Healthcare subsectors also performed well. Biotechnology continues to rebound; in the past weeks, IBB and XBI broke out of its sideways trading range. Biotech now has a clear path ahead and could rally as much as 10 percent before meeting resistance again. FSPHX broke out in a similar manner as biotechnology, as reflected in the chart above. As biotech rallies and medical devices continue to achieve new all-time highs, the sector is well positioned for leadership in the last third of the year.

The Nasdaq fueled the outperformance of growth shares. Energy also weighed on value, as did financials following the slide in interest rates from late June to early July. Nevertheless, value remains in a relative uptrend since taking the lead in late January.
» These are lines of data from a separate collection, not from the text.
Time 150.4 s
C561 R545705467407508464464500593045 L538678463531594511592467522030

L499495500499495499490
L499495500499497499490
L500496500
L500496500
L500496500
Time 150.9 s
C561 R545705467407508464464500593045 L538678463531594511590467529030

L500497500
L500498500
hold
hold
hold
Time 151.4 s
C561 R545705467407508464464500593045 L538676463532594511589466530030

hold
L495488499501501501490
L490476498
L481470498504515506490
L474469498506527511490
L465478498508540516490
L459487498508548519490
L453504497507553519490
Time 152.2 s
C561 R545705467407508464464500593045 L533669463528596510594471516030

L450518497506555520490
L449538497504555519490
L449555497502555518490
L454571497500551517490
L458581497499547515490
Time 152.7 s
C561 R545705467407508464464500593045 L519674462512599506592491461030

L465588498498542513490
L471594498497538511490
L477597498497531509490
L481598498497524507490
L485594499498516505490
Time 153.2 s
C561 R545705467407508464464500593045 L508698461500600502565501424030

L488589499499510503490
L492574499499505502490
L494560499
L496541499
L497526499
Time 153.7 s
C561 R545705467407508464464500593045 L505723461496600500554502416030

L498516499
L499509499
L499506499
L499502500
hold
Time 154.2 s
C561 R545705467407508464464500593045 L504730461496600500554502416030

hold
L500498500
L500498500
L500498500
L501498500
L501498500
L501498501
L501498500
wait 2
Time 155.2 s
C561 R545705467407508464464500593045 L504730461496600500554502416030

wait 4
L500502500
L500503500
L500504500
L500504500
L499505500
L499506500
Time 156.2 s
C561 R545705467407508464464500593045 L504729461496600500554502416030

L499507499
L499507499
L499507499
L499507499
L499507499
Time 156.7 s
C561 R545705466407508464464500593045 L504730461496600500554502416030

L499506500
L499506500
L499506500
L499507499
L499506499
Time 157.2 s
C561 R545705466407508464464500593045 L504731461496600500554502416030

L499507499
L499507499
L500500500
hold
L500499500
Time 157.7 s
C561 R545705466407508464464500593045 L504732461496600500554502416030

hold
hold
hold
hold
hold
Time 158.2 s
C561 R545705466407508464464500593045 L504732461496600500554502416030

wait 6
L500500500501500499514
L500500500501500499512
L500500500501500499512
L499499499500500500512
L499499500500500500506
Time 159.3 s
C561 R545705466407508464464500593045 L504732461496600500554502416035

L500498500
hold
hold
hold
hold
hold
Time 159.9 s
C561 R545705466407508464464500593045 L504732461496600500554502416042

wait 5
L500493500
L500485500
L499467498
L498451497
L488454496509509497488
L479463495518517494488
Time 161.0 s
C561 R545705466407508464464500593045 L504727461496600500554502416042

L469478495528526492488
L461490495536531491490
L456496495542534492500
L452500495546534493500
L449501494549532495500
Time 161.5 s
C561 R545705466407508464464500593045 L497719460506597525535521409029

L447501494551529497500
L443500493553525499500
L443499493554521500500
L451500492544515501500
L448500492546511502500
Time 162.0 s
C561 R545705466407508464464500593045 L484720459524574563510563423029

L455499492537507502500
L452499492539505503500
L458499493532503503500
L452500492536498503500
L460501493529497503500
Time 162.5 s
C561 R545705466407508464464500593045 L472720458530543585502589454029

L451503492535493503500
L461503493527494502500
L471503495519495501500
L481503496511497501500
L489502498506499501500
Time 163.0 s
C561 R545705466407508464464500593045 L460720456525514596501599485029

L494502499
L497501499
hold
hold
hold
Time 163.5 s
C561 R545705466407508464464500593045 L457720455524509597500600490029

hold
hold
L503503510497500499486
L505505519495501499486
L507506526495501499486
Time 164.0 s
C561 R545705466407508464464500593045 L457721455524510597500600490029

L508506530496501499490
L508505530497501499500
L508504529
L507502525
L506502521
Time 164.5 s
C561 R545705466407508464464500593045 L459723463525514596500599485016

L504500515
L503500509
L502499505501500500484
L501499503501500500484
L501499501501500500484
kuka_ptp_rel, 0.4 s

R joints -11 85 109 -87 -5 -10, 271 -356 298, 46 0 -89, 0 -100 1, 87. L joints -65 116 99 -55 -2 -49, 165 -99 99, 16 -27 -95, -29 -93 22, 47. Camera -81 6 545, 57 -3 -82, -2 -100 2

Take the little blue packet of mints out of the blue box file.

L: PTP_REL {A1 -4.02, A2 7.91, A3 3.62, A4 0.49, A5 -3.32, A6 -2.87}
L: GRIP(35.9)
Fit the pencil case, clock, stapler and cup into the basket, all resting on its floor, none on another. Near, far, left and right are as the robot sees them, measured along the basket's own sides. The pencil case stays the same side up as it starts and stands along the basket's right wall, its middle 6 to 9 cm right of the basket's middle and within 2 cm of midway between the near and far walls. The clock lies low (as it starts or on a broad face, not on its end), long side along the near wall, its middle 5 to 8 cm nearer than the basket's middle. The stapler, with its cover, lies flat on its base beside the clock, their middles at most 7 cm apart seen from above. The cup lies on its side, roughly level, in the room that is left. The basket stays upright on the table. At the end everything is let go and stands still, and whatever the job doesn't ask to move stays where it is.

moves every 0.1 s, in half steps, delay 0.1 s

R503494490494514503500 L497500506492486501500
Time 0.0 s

Housing faded after making a new post-2006 high a week ago, but still trades higher than it has for most of the past year. There is no major housing data in the next week.






SPDR Energy (XLE)
First Trust ISE-Revere Natural Gas (FCG)
Market Vectors Gold Miners (GDX)
Market Vectors Steel (SLX)
Market Vectors Coal (KOL)

The wide gap between oil, natural gas and energy equities has closed, as illustrated in the YTD performance charts.  The extremely volatile natural gas price is still a bit of an outlier, but crude oil, XLE and FCG are all within 4 percentage points in 2016.

Gasoline inventories remain the chief concern for the oil market. Saudi Arabia slashed oil prices for Asian customers over the weekend, pulling West Texas Intermediate Crude to a $39 handle before a small rebound on Wednesday.